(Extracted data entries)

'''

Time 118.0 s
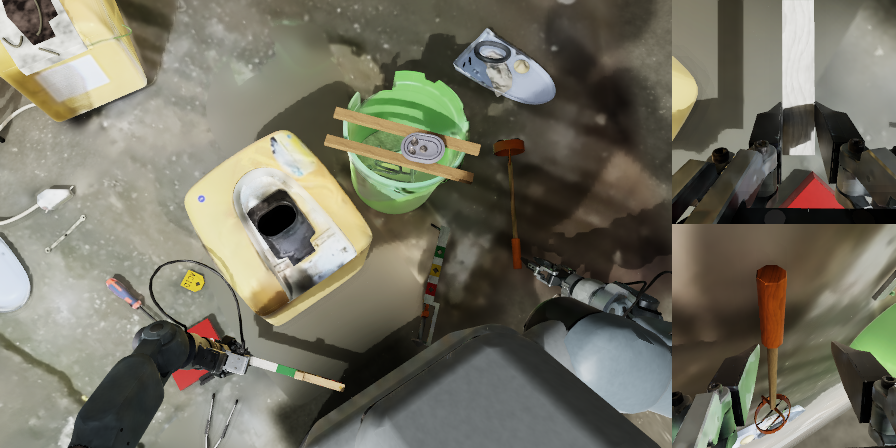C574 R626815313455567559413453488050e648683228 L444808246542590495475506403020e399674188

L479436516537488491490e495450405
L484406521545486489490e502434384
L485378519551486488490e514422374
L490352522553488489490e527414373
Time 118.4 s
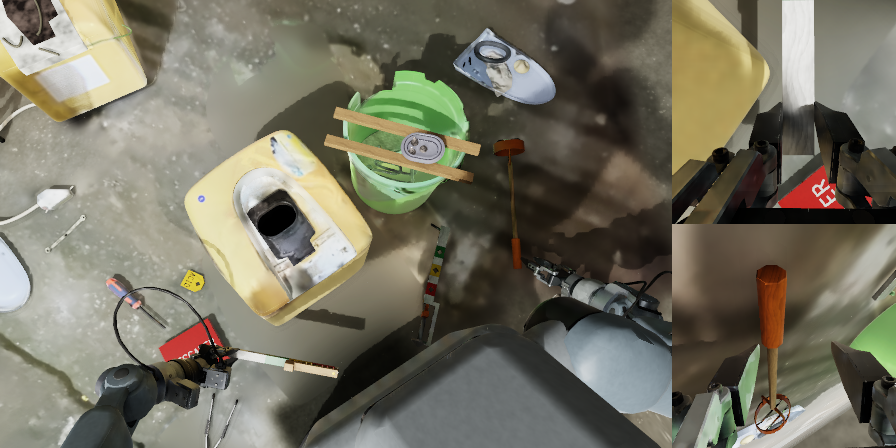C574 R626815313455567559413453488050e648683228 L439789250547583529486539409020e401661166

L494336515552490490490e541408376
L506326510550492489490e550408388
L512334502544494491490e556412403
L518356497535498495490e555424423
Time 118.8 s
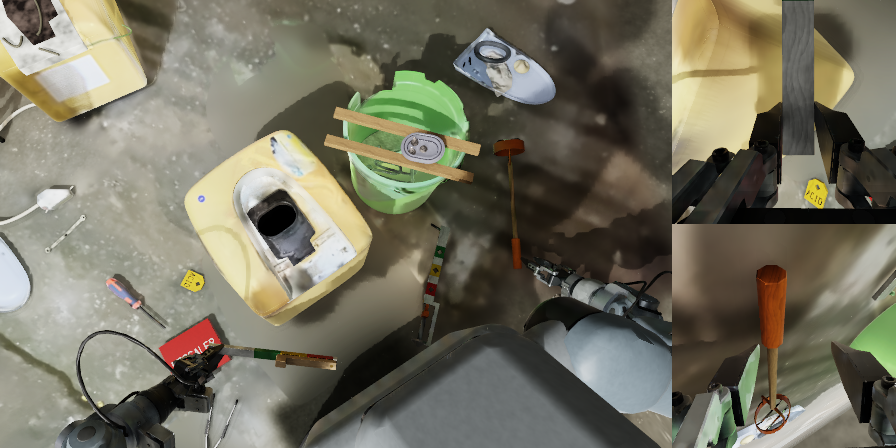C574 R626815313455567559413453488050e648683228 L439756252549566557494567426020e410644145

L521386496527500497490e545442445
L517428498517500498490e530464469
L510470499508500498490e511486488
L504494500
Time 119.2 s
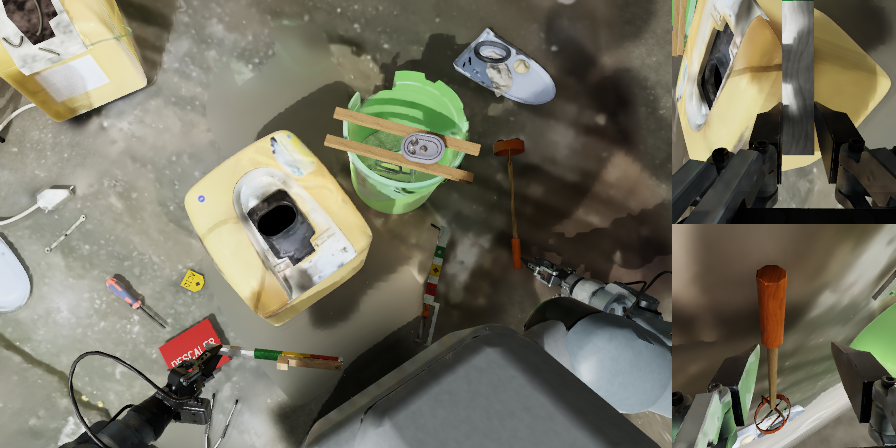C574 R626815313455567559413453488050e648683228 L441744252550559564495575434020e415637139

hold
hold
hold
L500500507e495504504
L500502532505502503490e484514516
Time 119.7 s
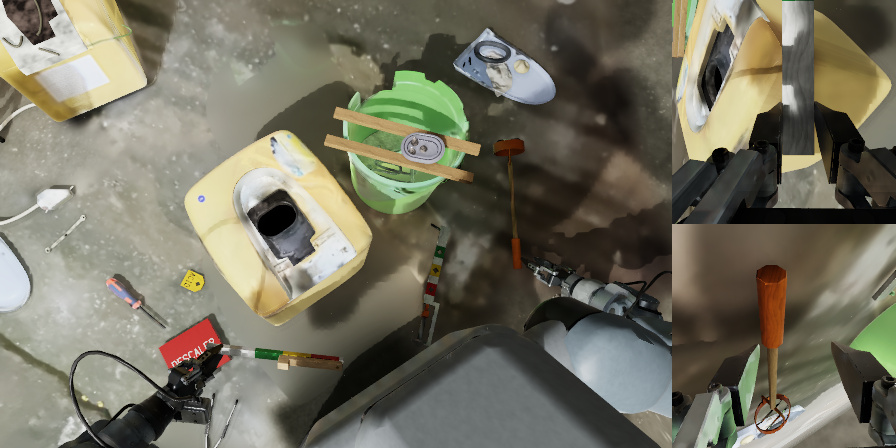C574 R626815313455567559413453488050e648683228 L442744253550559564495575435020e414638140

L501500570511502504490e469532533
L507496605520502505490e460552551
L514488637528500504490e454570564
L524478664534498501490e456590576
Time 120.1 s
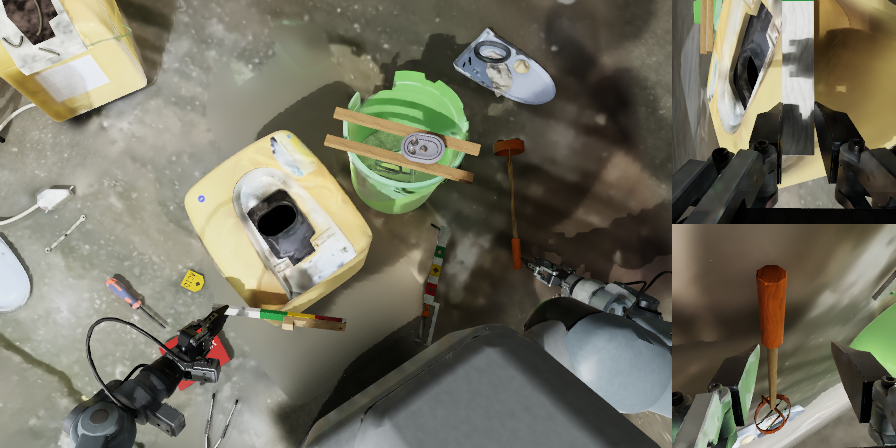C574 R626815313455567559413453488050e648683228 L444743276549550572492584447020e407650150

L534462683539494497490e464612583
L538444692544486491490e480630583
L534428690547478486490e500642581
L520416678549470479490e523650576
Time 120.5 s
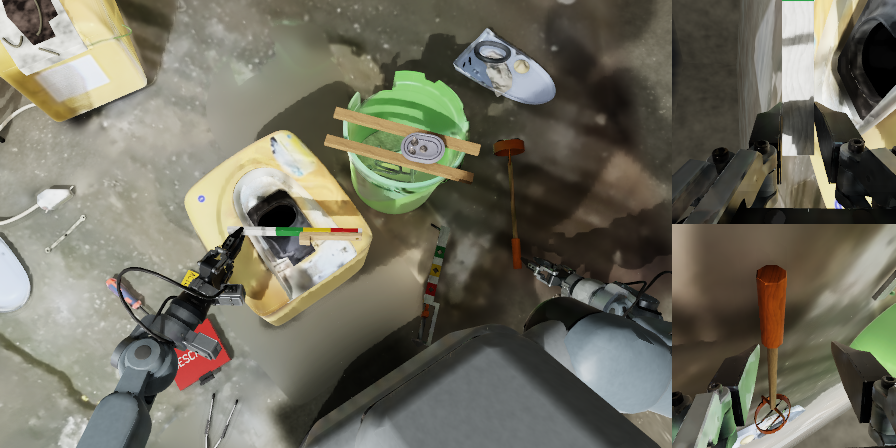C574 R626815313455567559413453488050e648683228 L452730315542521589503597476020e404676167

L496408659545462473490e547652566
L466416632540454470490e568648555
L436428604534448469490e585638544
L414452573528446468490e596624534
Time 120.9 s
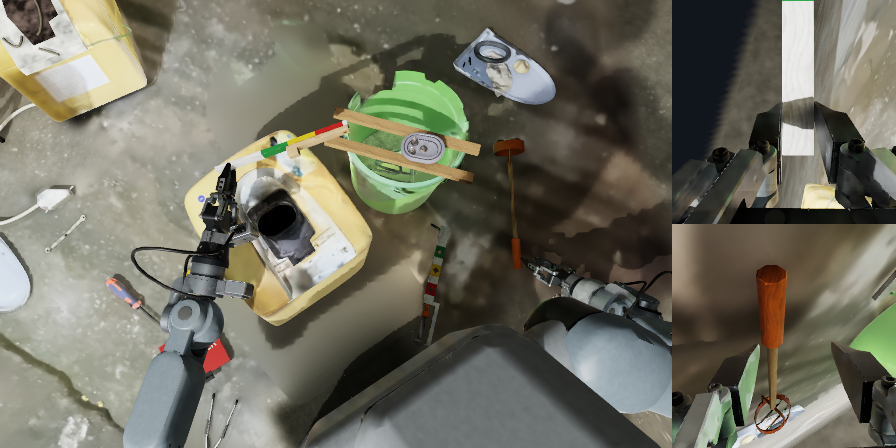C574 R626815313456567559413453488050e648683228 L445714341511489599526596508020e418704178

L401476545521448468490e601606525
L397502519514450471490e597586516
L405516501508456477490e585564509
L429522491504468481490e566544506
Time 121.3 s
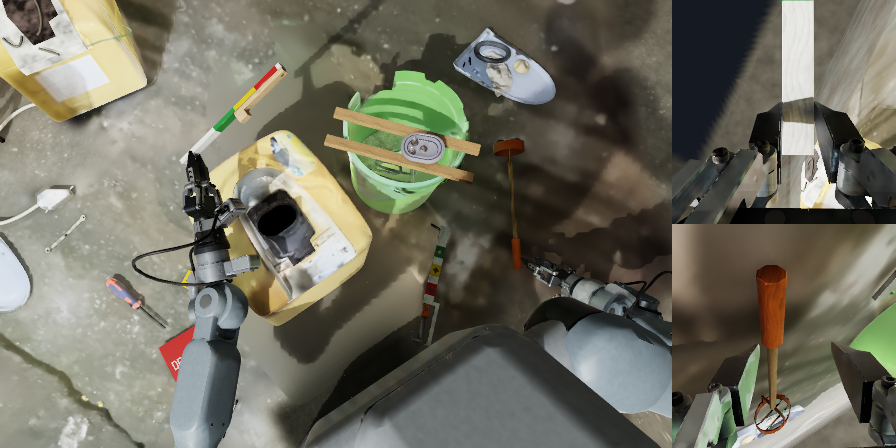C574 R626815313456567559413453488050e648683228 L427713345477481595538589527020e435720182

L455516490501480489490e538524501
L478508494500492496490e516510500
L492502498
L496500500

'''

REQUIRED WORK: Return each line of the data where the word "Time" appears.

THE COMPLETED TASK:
Time 118.0 s
Time 118.4 s
Time 118.8 s
Time 119.2 s
Time 119.7 s
Time 120.1 s
Time 120.5 s
Time 120.9 s
Time 121.3 s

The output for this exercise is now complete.